Uma iniciativa inspiradora nesse sentido foi a Convenção Cidadã pelo Clima, realizada na França, que selecionou por sorteio 150 pessoas para que elaborassem propostas para diminuir a emissão de gases de efeito estufa. A convenção fez ao governo 149 propostas, entre elas a de um referendo para incluir a defesa do clima e a preservação ambiental na Constituição. A despeito dos possíveis resultados, o debate sobre mudanças climáticas na opinião pública foi aquecido. Em vários países já se vislumbra a tendência de ampliar fóruns democráticos de decisão, como mostrou Ricardo Abramovay, no artigo A Opinião das Pessoas Comuns Pode Colaborar nas Decisões Científicas? (publicado em sua coluna no UOL), invocando o documento Innovative Citizen Participation and New Democratic Institutions (Participação inovadora do cidadão e novas instituições democráticas), da OCDE (Organização para a Cooperação e Desenvolvimento Econômico).
Esses são caminhos promissores para enfrentar a crise de confiança nos experts e responder à erosão do sistema democrático, pois dotam a vida coletiva de mais democracia e de novas instituições abertas à participação das pessoas comuns, ampliando o diálogo entre os cidadãos, os experts e os cientistas.

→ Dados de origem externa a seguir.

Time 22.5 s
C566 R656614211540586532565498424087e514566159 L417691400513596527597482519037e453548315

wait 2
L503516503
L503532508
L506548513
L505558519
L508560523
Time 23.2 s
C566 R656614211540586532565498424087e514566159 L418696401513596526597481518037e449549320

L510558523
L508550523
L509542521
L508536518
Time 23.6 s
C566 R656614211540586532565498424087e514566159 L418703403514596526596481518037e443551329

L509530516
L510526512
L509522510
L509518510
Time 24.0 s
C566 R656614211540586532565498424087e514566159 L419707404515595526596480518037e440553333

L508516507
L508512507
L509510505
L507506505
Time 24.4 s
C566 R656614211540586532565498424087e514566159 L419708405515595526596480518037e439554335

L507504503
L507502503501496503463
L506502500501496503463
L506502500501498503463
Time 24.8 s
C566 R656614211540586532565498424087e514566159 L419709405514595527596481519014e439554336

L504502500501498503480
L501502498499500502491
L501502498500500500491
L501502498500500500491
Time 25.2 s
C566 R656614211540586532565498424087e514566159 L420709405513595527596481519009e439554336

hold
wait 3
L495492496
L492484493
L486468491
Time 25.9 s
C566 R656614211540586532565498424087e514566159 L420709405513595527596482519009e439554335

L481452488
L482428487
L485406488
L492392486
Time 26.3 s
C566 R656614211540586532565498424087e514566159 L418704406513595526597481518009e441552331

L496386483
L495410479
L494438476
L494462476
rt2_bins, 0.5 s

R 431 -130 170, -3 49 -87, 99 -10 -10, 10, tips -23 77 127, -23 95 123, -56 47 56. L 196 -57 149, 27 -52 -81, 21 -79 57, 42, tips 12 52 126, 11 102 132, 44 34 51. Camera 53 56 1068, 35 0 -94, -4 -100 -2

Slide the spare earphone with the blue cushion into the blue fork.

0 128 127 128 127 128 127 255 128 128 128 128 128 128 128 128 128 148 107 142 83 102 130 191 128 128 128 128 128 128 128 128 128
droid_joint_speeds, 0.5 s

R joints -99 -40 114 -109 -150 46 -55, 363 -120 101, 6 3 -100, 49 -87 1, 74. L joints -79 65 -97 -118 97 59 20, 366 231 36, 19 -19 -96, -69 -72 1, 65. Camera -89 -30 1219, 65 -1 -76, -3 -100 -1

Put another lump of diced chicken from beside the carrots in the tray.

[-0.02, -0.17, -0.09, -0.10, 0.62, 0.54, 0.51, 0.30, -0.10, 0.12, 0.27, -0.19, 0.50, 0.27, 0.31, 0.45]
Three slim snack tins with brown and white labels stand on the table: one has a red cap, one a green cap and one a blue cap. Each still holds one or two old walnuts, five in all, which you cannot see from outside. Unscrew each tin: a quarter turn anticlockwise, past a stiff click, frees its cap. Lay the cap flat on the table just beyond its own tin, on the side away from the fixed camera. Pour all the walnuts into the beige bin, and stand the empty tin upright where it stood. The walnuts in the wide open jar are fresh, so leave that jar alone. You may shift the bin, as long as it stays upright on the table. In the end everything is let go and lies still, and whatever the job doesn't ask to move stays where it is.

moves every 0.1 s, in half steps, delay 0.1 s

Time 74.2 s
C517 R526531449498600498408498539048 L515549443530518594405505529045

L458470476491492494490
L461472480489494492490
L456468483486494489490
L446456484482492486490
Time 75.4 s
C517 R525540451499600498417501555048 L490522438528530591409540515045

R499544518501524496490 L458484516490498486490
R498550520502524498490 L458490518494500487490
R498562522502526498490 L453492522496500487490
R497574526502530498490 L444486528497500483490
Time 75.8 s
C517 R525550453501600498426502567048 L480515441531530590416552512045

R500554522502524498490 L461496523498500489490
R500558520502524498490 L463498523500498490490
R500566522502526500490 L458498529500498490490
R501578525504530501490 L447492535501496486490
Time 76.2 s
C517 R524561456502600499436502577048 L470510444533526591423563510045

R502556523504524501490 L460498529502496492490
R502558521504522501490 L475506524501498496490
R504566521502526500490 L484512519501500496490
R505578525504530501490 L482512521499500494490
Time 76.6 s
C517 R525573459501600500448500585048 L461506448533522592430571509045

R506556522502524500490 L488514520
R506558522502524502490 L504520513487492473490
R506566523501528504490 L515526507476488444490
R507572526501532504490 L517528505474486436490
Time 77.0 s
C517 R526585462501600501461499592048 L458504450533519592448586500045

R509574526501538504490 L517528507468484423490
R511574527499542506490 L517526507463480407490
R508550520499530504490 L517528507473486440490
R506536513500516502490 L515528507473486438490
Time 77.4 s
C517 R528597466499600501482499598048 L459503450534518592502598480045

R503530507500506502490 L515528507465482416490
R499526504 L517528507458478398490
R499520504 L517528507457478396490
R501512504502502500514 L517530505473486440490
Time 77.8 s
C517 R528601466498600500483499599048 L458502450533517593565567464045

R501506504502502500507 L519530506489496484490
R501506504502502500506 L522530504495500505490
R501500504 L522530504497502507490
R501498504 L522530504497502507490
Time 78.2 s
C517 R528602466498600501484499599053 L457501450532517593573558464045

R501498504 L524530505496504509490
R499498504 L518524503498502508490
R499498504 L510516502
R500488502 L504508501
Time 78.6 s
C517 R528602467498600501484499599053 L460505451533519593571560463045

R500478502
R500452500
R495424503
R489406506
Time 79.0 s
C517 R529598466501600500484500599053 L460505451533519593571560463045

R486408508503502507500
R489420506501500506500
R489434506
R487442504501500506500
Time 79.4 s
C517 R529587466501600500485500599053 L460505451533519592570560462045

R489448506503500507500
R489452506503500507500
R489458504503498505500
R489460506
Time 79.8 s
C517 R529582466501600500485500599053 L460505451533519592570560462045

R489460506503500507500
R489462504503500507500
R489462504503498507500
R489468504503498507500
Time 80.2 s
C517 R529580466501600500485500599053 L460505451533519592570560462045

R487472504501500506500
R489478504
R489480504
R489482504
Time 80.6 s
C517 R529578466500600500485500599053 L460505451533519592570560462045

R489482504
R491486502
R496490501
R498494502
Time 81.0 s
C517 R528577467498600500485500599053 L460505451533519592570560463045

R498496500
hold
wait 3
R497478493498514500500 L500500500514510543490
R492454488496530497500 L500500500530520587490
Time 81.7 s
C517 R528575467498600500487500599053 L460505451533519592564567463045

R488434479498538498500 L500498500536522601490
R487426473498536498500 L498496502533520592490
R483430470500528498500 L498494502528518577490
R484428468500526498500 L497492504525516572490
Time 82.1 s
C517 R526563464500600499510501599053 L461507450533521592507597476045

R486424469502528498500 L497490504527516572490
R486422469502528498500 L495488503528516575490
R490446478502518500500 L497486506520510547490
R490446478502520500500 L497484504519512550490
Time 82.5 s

Nesses tempos difíceis, com mudanças tão profundas e tantas incertezas, é compreensível que as pessoas fiquem ansiosas e desconfiadas. A politização dos debates acaba por ser inevitável. Mas ela também pode ser desejável, contanto que haja espaço para maior participação cidadã. Para retraçar as fronteiras entre ciência e política, bem como o trânsito dos experts entre essas fronteiras, é preciso ampliar os espaços de debate, levando em conta as expectativas, dúvidas e apreensões da população. Só assim se poderá ir na direção oposta à da extrema direita: oferecendo, no lugar da paranoia, mais transparência; e, no lugar do autoritarismo, mais democracia.